Мне все равно; поеду в Тамбов.
Лошадей скоро подали. Рудин вынес свой чемоданчик, вылез на телегу,
сел, понурился попрежнему. Было что-то беспомощное и грустно-покорное в его
нагнутой фигуре... И тройка поплелась неторопливой рысью, отрывисто
позвякивая бубенчиками.

ЭПИЛОГ

Прошло еще несколько лет.
Был осенний холодный день. К крыльцу главной гостиницы губернского
города С...а подъехала дорожная коляска; из нее, слегка потягиваясь и
покряхтывая, вылез господин, еще не пожилой, но уже успевший приобресть ту
полноту в туловище, которую привыкли называть почтенной. Поднявшись по
лестнице во второй этаж, он остановился у входа в широкий коридор и, не видя
никого перед собою, громким голосом спросил себе нумер. Дверь где-то
стукнула, из-за низких ширмочек выскочил длинный лакей и пошел вперед
проворной, боковой походкой, мелькая в полутьме коридора глянцевитой спиной
и подвороченными рукавами. Войдя в нумер, проезжий тотчас сбросил с себя
шинель и шарф, сел на диван и, опершись в колени кулаками, сперва поглядел
кругом, как бы спросонья, потом велел позвать своего слугу. Лакей сделал
уклончивое движение и исчез. Проезжий этот был не кто иной, как Лежнев.
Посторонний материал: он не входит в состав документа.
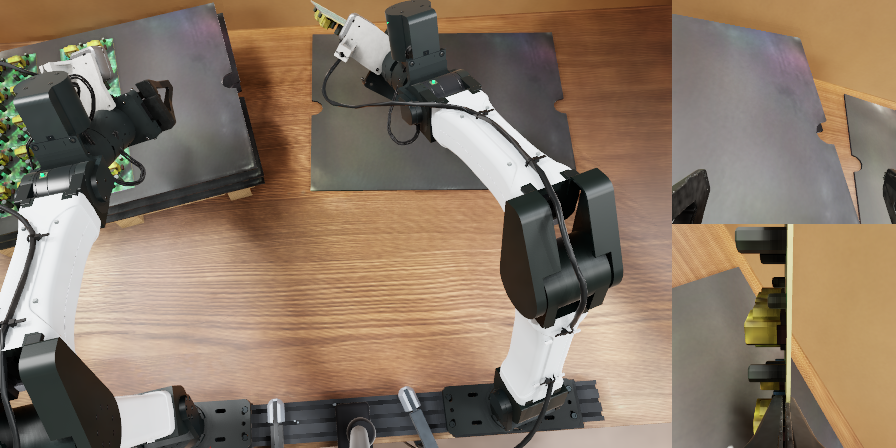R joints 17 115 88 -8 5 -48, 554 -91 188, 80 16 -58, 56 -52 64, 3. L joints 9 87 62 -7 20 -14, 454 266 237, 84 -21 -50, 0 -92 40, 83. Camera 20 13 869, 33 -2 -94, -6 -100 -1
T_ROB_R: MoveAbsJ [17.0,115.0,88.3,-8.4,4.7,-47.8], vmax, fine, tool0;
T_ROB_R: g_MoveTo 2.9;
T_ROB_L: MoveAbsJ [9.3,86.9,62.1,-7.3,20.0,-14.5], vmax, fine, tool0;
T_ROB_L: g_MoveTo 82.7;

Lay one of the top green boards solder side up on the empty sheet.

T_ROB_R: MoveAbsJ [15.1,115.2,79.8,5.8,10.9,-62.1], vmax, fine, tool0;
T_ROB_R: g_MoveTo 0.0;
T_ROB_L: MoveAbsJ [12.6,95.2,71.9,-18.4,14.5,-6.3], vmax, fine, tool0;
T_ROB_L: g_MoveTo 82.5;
Рекрутский набор вызвал его из деревни в С...
Слуга Лежнева, малый молодой, курчавый и краснощекий, в серой шинели,
подпоясанной голубым кушачком, и мягких валенках, вошел в комнату.
- Ну вот, брат, мы и доехали, - промолвил Лежнев, - а ты все боялся,
что шина с колеса соскочит.
- Доехали! - возразил слуга, силясь улыбнуться через поднятый воротник
шинели, - а уж отчего эта шина не соскочила...
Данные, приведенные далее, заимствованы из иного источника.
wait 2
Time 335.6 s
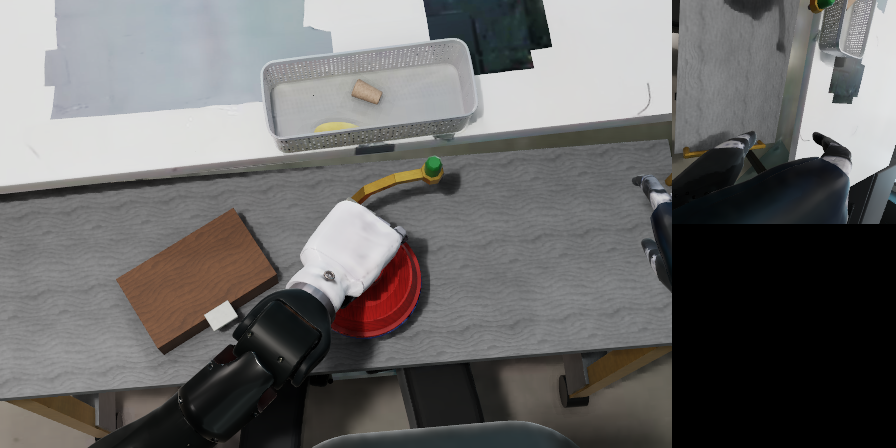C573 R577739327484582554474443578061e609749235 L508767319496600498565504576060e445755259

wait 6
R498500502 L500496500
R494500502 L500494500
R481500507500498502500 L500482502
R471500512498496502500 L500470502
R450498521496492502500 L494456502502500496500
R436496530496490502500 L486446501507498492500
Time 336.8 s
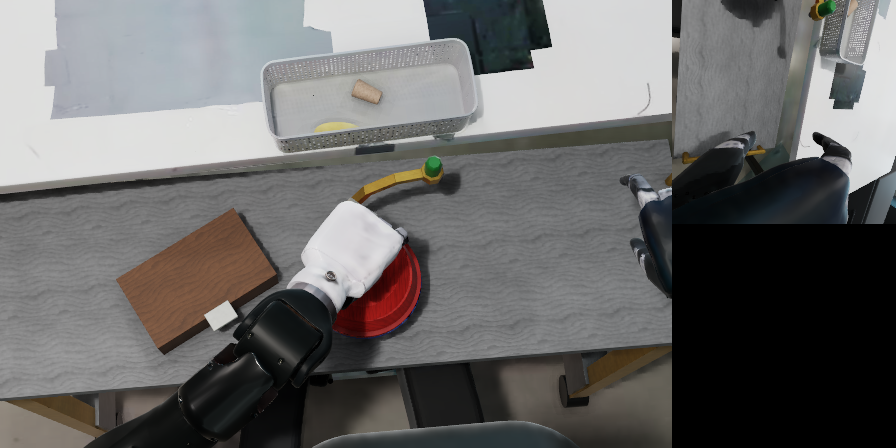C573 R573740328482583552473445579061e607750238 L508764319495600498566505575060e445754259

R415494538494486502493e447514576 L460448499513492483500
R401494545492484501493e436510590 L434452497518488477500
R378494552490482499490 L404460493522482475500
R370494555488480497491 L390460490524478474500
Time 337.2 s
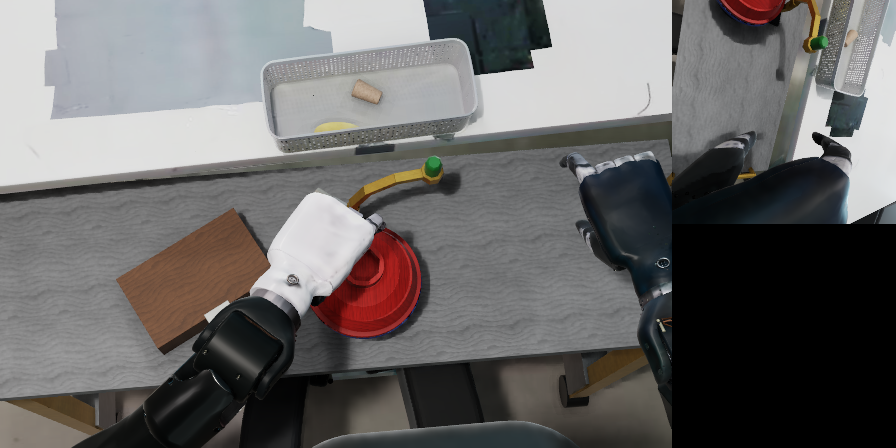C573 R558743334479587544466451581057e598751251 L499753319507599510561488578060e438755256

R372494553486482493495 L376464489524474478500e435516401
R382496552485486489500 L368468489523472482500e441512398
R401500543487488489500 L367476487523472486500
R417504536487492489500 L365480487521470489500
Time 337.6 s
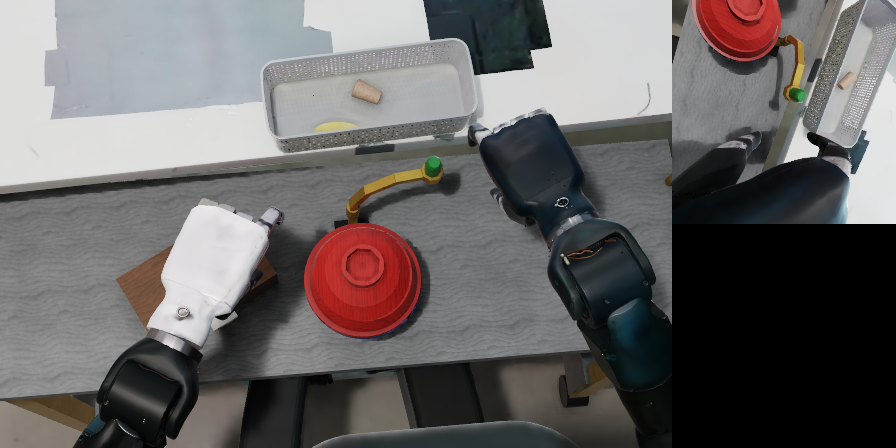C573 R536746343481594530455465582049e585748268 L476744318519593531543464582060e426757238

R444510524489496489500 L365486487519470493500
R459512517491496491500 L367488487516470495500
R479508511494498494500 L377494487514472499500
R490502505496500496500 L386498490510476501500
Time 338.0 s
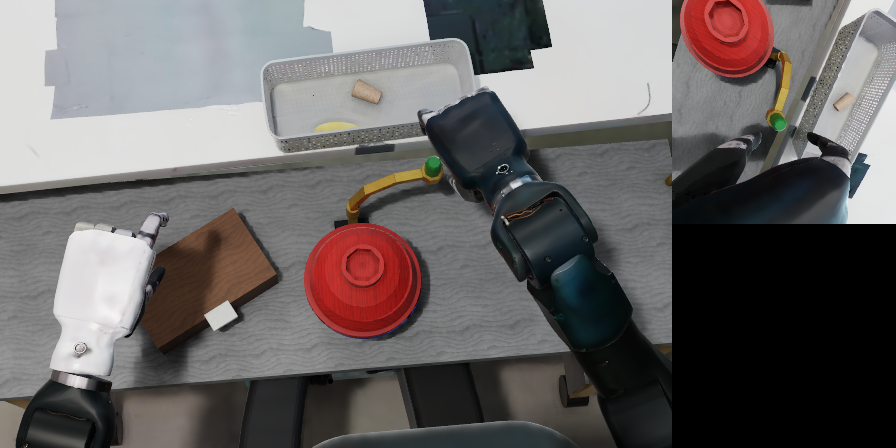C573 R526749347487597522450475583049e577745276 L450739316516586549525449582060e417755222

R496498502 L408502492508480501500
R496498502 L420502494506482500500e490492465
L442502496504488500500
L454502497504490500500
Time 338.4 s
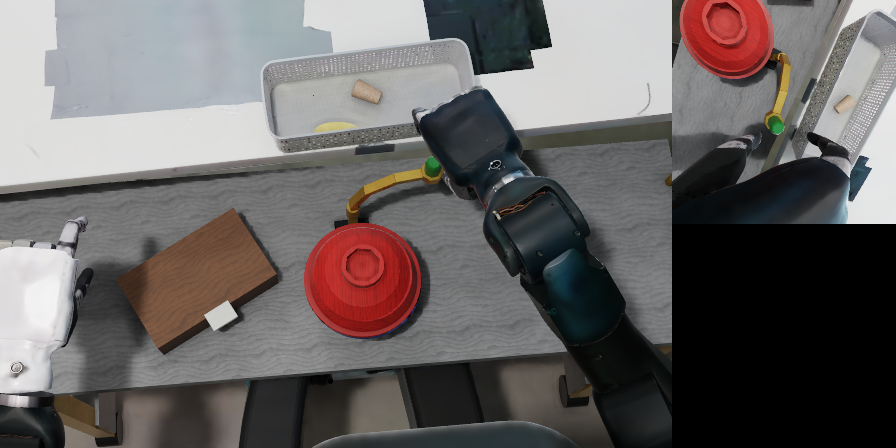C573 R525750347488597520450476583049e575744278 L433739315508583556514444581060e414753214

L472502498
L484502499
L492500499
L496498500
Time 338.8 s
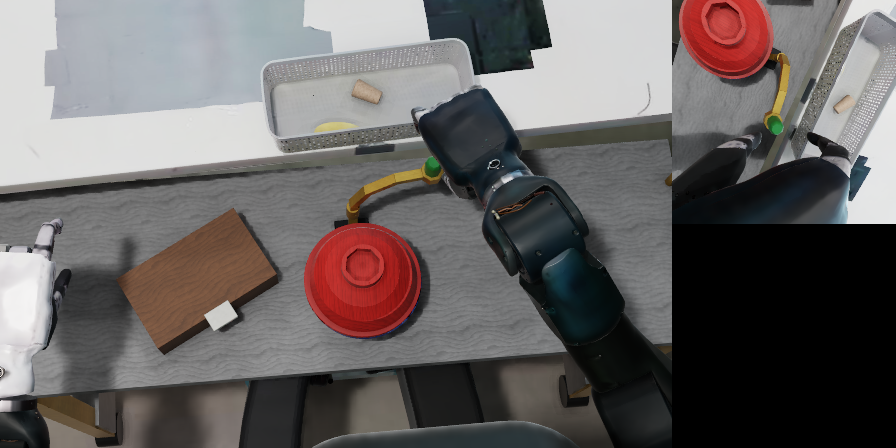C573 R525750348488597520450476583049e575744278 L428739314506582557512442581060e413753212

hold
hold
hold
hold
- Никого здесь нет? - раздался голос в коридоре.
Лежнев вздрогнул и стал прислушиваться.
- Эй! кто там? - повторил голос.
Лежнев встал, подошел к двери и быстро отворил ее.
Перед ним стоял человек высокого роста, почти совсем седой и
сгорбленный, в старом плисовом сюртуке с бронзовыми пуговицами. Лежнев узнал
его тотчас.
- Рудин! - воскликнул он с волнением.
Рудин обернулся. Он не мог разобрать черты Лежнева, стоявшего к свету
спиною, и с недоумением глядел на него.
- Вы меня не узнаете? - заговорил Лежнев.
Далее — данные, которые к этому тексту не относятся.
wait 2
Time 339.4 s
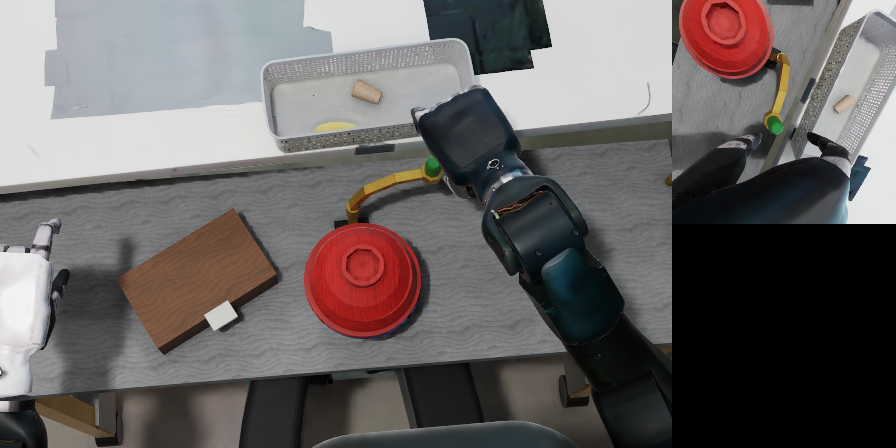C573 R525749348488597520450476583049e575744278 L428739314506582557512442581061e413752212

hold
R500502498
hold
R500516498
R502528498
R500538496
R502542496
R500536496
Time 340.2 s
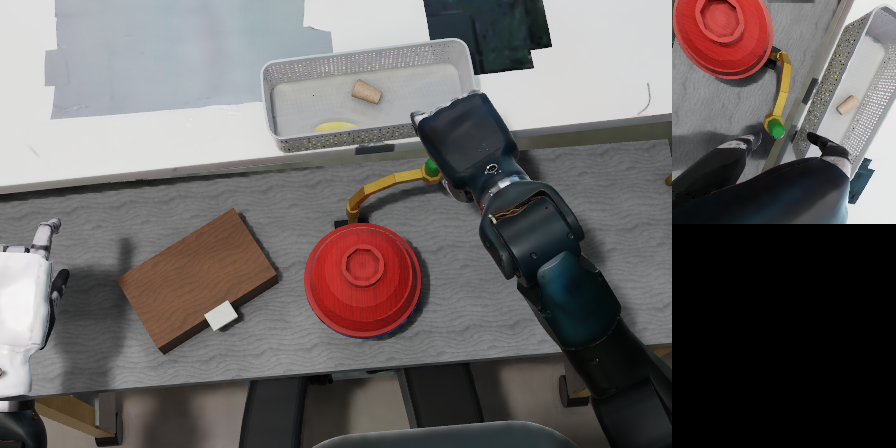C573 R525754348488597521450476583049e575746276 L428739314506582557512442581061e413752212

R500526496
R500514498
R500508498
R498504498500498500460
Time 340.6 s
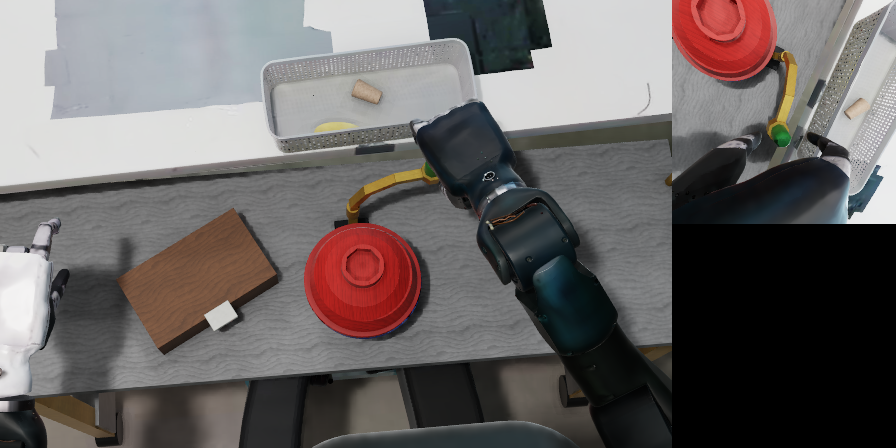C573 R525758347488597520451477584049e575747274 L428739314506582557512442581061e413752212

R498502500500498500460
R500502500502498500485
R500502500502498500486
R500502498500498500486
- Михайло Михайлыч!- воскликнул Рудин и протянул руку, но смутился и
отвел ее было назад...
Лежнев поспешно ухватился за нее своими обеими.
- Войдите, войдите ко мне! - сказал он Рудину и ввел его в нумер.
- Как вы изменились! - произнес Лежнев, помолчав и невольно понизив
голос.
- Да, говорят! - возразил Рудин, блуждая по комнате взором. - Года... А
вот вы - ничего. Как здоровье Александры... вашей супруги?
- Благодарствуйте, хорошо. Но какими судьбами вы здесь?
- Я? Это долго рассказывать. Собственно, сюда я зашел случайно. Я искал
одного знакомого. Впрочем, я очень рад...
- Где вы обедаете?
- Я? Не знаю. Где-нибудь в трактире. Я должен сегодня же выехать
отсюда.
- Должны?
Рудин значительно усмехнулся.
- Да-с, должен. Меня отправляют к себе в деревню на жительство.
- Пообедайте со мной.
Рудин в первый раз взглянул прямо в глаза Лежневу.
- Вы мне предлагаете с собой обедать? - проговорил он.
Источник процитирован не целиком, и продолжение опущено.